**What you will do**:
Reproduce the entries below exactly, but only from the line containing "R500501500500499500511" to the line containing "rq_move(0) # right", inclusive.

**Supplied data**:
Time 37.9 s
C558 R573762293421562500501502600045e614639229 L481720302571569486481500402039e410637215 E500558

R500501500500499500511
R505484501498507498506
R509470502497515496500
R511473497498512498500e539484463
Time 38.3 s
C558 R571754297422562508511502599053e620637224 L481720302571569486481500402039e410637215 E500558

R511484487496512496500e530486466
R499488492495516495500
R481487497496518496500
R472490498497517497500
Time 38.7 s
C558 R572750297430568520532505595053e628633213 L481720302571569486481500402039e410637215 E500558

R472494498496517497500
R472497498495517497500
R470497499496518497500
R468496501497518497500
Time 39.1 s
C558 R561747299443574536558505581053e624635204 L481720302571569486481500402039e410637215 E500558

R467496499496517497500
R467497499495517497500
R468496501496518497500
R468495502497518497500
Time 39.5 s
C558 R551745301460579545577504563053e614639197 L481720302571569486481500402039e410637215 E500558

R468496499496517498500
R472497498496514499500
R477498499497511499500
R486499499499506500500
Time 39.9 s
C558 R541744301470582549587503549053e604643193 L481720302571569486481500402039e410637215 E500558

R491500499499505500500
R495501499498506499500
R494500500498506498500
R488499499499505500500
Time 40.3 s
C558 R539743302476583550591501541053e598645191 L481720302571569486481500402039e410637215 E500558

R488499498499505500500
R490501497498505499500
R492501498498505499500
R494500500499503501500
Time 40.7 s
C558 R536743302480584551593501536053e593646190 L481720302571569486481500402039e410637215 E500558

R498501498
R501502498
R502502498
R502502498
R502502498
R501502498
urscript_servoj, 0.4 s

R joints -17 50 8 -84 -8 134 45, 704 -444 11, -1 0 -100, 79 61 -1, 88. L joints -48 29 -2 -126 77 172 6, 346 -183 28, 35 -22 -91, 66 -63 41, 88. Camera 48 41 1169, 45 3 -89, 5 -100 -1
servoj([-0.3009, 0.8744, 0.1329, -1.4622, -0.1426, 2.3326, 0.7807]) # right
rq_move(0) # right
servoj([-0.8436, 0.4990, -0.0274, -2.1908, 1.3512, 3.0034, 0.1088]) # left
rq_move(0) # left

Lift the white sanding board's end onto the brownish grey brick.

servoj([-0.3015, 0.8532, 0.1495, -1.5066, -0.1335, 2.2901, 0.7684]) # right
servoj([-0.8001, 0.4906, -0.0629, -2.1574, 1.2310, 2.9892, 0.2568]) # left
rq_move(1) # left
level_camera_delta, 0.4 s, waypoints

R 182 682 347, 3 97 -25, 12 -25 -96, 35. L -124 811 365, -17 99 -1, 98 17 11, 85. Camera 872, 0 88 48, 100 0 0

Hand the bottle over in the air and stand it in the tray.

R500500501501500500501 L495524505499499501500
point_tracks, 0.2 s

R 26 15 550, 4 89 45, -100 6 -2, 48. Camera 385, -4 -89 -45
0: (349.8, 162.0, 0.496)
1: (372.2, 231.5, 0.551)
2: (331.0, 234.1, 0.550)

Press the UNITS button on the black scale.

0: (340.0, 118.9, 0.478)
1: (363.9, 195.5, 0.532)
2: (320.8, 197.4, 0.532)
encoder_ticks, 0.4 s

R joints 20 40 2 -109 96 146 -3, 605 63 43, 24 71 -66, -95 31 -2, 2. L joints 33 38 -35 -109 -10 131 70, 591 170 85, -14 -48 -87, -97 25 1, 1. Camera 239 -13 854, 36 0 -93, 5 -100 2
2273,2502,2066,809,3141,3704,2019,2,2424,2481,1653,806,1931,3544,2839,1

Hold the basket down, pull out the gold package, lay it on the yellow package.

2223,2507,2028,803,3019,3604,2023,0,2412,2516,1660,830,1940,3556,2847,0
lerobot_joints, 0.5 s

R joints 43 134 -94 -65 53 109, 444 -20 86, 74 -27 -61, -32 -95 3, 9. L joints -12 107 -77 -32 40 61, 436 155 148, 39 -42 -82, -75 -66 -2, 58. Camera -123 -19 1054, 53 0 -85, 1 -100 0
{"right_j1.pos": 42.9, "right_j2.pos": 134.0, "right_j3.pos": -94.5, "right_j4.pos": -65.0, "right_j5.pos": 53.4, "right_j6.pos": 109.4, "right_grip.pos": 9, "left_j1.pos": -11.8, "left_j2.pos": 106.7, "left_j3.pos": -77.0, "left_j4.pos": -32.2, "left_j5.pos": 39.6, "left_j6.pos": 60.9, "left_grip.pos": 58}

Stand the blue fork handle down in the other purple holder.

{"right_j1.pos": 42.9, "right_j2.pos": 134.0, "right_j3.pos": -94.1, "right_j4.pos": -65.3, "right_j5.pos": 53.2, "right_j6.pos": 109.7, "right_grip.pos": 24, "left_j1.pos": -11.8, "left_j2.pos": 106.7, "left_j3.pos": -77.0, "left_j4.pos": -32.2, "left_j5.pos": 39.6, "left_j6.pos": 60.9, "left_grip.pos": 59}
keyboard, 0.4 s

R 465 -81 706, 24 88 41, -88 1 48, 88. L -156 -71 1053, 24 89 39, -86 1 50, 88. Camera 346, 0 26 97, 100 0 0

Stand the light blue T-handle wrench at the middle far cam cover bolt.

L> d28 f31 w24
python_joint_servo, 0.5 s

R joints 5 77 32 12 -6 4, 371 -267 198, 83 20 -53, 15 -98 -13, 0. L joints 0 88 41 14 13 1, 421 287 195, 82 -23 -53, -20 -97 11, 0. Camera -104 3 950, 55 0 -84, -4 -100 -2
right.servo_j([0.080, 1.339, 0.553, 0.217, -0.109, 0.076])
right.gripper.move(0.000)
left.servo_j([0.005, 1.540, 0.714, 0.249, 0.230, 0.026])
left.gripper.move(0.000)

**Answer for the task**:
R500501500500499500511
R505484501498507498506
R509470502497515496500
R511473497498512498500e539484463
Time 38.3 s
C558 R571754297422562508511502599053e620637224 L481720302571569486481500402039e410637215 E500558

R511484487496512496500e530486466
R499488492495516495500
R481487497496518496500
R472490498497517497500
Time 38.7 s
C558 R572750297430568520532505595053e628633213 L481720302571569486481500402039e410637215 E500558

R472494498496517497500
R472497498495517497500
R470497499496518497500
R468496501497518497500
Time 39.1 s
C558 R561747299443574536558505581053e624635204 L481720302571569486481500402039e410637215 E500558

R467496499496517497500
R467497499495517497500
R468496501496518497500
R468495502497518497500
Time 39.5 s
C558 R551745301460579545577504563053e614639197 L481720302571569486481500402039e410637215 E500558

R468496499496517498500
R472497498496514499500
R477498499497511499500
R486499499499506500500
Time 39.9 s
C558 R541744301470582549587503549053e604643193 L481720302571569486481500402039e410637215 E500558

R491500499499505500500
R495501499498506499500
R494500500498506498500
R488499499499505500500
Time 40.3 s
C558 R539743302476583550591501541053e598645191 L481720302571569486481500402039e410637215 E500558

R488499498499505500500
R490501497498505499500
R492501498498505499500
R494500500499503501500
Time 40.7 s
C558 R536743302480584551593501536053e593646190 L481720302571569486481500402039e410637215 E500558

R498501498
R501502498
R502502498
R502502498
R502502498
R501502498
urscript_servoj, 0.4 s

R joints -17 50 8 -84 -8 134 45, 704 -444 11, -1 0 -100, 79 61 -1, 88. L joints -48 29 -2 -126 77 172 6, 346 -183 28, 35 -22 -91, 66 -63 41, 88. Camera 48 41 1169, 45 3 -89, 5 -100 -1
servoj([-0.3009, 0.8744, 0.1329, -1.4622, -0.1426, 2.3326, 0.7807]) # right
rq_move(0) # right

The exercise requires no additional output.